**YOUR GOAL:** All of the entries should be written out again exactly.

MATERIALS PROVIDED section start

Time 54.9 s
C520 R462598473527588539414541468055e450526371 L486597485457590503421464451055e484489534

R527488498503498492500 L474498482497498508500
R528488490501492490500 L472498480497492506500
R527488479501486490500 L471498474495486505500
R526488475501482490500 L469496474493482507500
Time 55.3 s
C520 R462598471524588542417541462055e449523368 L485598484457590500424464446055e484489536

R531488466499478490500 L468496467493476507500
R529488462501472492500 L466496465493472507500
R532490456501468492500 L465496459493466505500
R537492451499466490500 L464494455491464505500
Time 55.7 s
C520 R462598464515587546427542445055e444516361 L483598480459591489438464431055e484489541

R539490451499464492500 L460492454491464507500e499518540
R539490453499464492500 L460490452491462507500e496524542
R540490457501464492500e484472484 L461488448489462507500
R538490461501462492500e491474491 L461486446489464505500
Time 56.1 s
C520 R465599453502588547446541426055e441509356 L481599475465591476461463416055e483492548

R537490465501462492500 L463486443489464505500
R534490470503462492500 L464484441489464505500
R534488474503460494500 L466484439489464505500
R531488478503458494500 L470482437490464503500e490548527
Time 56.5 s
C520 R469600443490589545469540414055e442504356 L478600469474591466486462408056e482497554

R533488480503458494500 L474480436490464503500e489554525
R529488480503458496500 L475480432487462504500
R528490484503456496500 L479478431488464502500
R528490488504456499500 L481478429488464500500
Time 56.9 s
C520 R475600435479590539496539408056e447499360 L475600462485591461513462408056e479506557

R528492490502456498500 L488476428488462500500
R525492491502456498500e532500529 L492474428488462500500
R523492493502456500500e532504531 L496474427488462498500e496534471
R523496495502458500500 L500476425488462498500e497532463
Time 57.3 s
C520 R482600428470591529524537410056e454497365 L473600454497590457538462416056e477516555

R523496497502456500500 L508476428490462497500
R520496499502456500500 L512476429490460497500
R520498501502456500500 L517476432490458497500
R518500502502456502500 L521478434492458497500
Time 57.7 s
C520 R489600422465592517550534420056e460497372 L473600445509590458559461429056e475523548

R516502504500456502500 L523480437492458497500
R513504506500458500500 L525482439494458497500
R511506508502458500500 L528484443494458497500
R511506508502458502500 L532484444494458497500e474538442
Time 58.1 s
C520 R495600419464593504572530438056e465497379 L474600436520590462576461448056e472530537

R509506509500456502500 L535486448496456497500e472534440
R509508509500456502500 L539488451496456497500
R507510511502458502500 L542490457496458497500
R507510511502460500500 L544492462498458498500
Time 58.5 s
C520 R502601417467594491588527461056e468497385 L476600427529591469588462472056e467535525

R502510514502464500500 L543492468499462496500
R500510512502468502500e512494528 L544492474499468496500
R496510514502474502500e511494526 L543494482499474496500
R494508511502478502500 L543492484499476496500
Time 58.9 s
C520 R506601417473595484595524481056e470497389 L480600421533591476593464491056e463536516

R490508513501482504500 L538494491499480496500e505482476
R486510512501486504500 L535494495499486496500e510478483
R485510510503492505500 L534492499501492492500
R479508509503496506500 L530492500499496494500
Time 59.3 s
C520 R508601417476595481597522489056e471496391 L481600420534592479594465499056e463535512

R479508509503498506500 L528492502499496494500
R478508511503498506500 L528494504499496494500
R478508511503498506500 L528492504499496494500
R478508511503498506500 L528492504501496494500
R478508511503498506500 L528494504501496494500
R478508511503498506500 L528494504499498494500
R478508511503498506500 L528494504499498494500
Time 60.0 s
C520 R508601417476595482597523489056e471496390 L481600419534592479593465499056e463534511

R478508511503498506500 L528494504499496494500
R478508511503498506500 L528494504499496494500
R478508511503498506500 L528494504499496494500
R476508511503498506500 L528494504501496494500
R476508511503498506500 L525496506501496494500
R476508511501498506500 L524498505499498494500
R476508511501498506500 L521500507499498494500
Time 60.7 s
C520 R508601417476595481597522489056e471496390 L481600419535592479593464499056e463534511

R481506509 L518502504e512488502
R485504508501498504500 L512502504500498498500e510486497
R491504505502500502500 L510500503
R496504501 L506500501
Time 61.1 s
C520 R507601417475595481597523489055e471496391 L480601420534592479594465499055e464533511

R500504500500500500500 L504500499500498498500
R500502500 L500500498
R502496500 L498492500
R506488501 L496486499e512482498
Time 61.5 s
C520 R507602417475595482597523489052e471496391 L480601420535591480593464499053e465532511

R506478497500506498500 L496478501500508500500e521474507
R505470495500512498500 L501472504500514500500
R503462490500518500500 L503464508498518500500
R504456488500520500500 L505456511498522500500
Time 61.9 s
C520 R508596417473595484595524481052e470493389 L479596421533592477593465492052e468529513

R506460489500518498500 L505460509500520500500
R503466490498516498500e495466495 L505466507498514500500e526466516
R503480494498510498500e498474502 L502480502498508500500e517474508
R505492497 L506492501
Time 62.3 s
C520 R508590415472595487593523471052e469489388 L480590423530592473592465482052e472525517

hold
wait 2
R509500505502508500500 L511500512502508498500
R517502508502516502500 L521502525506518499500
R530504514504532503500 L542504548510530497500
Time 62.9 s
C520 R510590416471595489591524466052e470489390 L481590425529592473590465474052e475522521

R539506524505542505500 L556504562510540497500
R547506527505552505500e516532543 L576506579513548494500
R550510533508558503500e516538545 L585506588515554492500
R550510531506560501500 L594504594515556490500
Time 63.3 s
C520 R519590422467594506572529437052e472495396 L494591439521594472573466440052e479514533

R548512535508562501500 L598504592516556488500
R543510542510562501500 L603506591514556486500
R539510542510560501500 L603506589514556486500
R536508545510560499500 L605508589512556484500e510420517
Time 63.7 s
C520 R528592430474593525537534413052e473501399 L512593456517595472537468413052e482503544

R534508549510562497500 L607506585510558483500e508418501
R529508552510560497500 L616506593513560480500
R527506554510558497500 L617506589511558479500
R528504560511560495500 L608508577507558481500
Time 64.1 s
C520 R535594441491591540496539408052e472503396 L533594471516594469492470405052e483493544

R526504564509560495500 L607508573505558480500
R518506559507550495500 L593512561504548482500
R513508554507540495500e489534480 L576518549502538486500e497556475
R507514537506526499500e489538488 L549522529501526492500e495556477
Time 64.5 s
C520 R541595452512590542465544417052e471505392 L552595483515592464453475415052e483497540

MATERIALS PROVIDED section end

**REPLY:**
Time 54.9 s
C520 R462598473527588539414541468055e450526371 L486597485457590503421464451055e484489534

R527488498503498492500 L474498482497498508500
R528488490501492490500 L472498480497492506500
R527488479501486490500 L471498474495486505500
R526488475501482490500 L469496474493482507500
Time 55.3 s
C520 R462598471524588542417541462055e449523368 L485598484457590500424464446055e484489536

R531488466499478490500 L468496467493476507500
R529488462501472492500 L466496465493472507500
R532490456501468492500 L465496459493466505500
R537492451499466490500 L464494455491464505500
Time 55.7 s
C520 R462598464515587546427542445055e444516361 L483598480459591489438464431055e484489541

R539490451499464492500 L460492454491464507500e499518540
R539490453499464492500 L460490452491462507500e496524542
R540490457501464492500e484472484 L461488448489462507500
R538490461501462492500e491474491 L461486446489464505500
Time 56.1 s
C520 R465599453502588547446541426055e441509356 L481599475465591476461463416055e483492548

R537490465501462492500 L463486443489464505500
R534490470503462492500 L464484441489464505500
R534488474503460494500 L466484439489464505500
R531488478503458494500 L470482437490464503500e490548527
Time 56.5 s
C520 R469600443490589545469540414055e442504356 L478600469474591466486462408056e482497554

R533488480503458494500 L474480436490464503500e489554525
R529488480503458496500 L475480432487462504500
R528490484503456496500 L479478431488464502500
R528490488504456499500 L481478429488464500500
Time 56.9 s
C520 R475600435479590539496539408056e447499360 L475600462485591461513462408056e479506557

R528492490502456498500 L488476428488462500500
R525492491502456498500e532500529 L492474428488462500500
R523492493502456500500e532504531 L496474427488462498500e496534471
R523496495502458500500 L500476425488462498500e497532463
Time 57.3 s
C520 R482600428470591529524537410056e454497365 L473600454497590457538462416056e477516555

R523496497502456500500 L508476428490462497500
R520496499502456500500 L512476429490460497500
R520498501502456500500 L517476432490458497500
R518500502502456502500 L521478434492458497500
Time 57.7 s
C520 R489600422465592517550534420056e460497372 L473600445509590458559461429056e475523548

R516502504500456502500 L523480437492458497500
R513504506500458500500 L525482439494458497500
R511506508502458500500 L528484443494458497500
R511506508502458502500 L532484444494458497500e474538442
Time 58.1 s
C520 R495600419464593504572530438056e465497379 L474600436520590462576461448056e472530537

R509506509500456502500 L535486448496456497500e472534440
R509508509500456502500 L539488451496456497500
R507510511502458502500 L542490457496458497500
R507510511502460500500 L544492462498458498500
Time 58.5 s
C520 R502601417467594491588527461056e468497385 L476600427529591469588462472056e467535525

R502510514502464500500 L543492468499462496500
R500510512502468502500e512494528 L544492474499468496500
R496510514502474502500e511494526 L543494482499474496500
R494508511502478502500 L543492484499476496500
Time 58.9 s
C520 R506601417473595484595524481056e470497389 L480600421533591476593464491056e463536516

R490508513501482504500 L538494491499480496500e505482476
R486510512501486504500 L535494495499486496500e510478483
R485510510503492505500 L534492499501492492500
R479508509503496506500 L530492500499496494500
Time 59.3 s
C520 R508601417476595481597522489056e471496391 L481600420534592479594465499056e463535512

R479508509503498506500 L528492502499496494500
R478508511503498506500 L528494504499496494500
R478508511503498506500 L528492504499496494500
R478508511503498506500 L528492504501496494500
R478508511503498506500 L528494504501496494500
R478508511503498506500 L528494504499498494500
R478508511503498506500 L528494504499498494500
Time 60.0 s
C520 R508601417476595482597523489056e471496390 L481600419534592479593465499056e463534511

R478508511503498506500 L528494504499496494500
R478508511503498506500 L528494504499496494500
R478508511503498506500 L528494504499496494500
R476508511503498506500 L528494504501496494500
R476508511503498506500 L525496506501496494500
R476508511501498506500 L524498505499498494500
R476508511501498506500 L521500507499498494500
Time 60.7 s
C520 R508601417476595481597522489056e471496390 L481600419535592479593464499056e463534511

R481506509 L518502504e512488502
R485504508501498504500 L512502504500498498500e510486497
R491504505502500502500 L510500503
R496504501 L506500501
Time 61.1 s
C520 R507601417475595481597523489055e471496391 L480601420534592479594465499055e464533511

R500504500500500500500 L504500499500498498500
R500502500 L500500498
R502496500 L498492500
R506488501 L496486499e512482498
Time 61.5 s
C520 R507602417475595482597523489052e471496391 L480601420535591480593464499053e465532511

R506478497500506498500 L496478501500508500500e521474507
R505470495500512498500 L501472504500514500500
R503462490500518500500 L503464508498518500500
R504456488500520500500 L505456511498522500500
Time 61.9 s
C520 R508596417473595484595524481052e470493389 L479596421533592477593465492052e468529513

R506460489500518498500 L505460509500520500500
R503466490498516498500e495466495 L505466507498514500500e526466516
R503480494498510498500e498474502 L502480502498508500500e517474508
R505492497 L506492501
Time 62.3 s
C520 R508590415472595487593523471052e469489388 L480590423530592473592465482052e472525517

hold
wait 2
R509500505502508500500 L511500512502508498500
R517502508502516502500 L521502525506518499500
R530504514504532503500 L542504548510530497500
Time 62.9 s
C520 R510590416471595489591524466052e470489390 L481590425529592473590465474052e475522521

R539506524505542505500 L556504562510540497500
R547506527505552505500e516532543 L576506579513548494500
R550510533508558503500e516538545 L585506588515554492500
R550510531506560501500 L594504594515556490500
Time 63.3 s
C520 R519590422467594506572529437052e472495396 L494591439521594472573466440052e479514533

R548512535508562501500 L598504592516556488500
R543510542510562501500 L603506591514556486500
R539510542510560501500 L603506589514556486500
R536508545510560499500 L605508589512556484500e510420517
Time 63.7 s
C520 R528592430474593525537534413052e473501399 L512593456517595472537468413052e482503544

R534508549510562497500 L607506585510558483500e508418501
R529508552510560497500 L616506593513560480500
R527506554510558497500 L617506589511558479500
R528504560511560495500 L608508577507558481500
Time 64.1 s
C520 R535594441491591540496539408052e472503396 L533594471516594469492470405052e483493544

R526504564509560495500 L607508573505558480500
R518506559507550495500 L593512561504548482500
R513508554507540495500e489534480 L576518549502538486500e497556475
R507514537506526499500e489538488 L549522529501526492500e495556477
Time 64.5 s
C520 R541595452512590542465544417052e471505392 L552595483515592464453475415052e483497540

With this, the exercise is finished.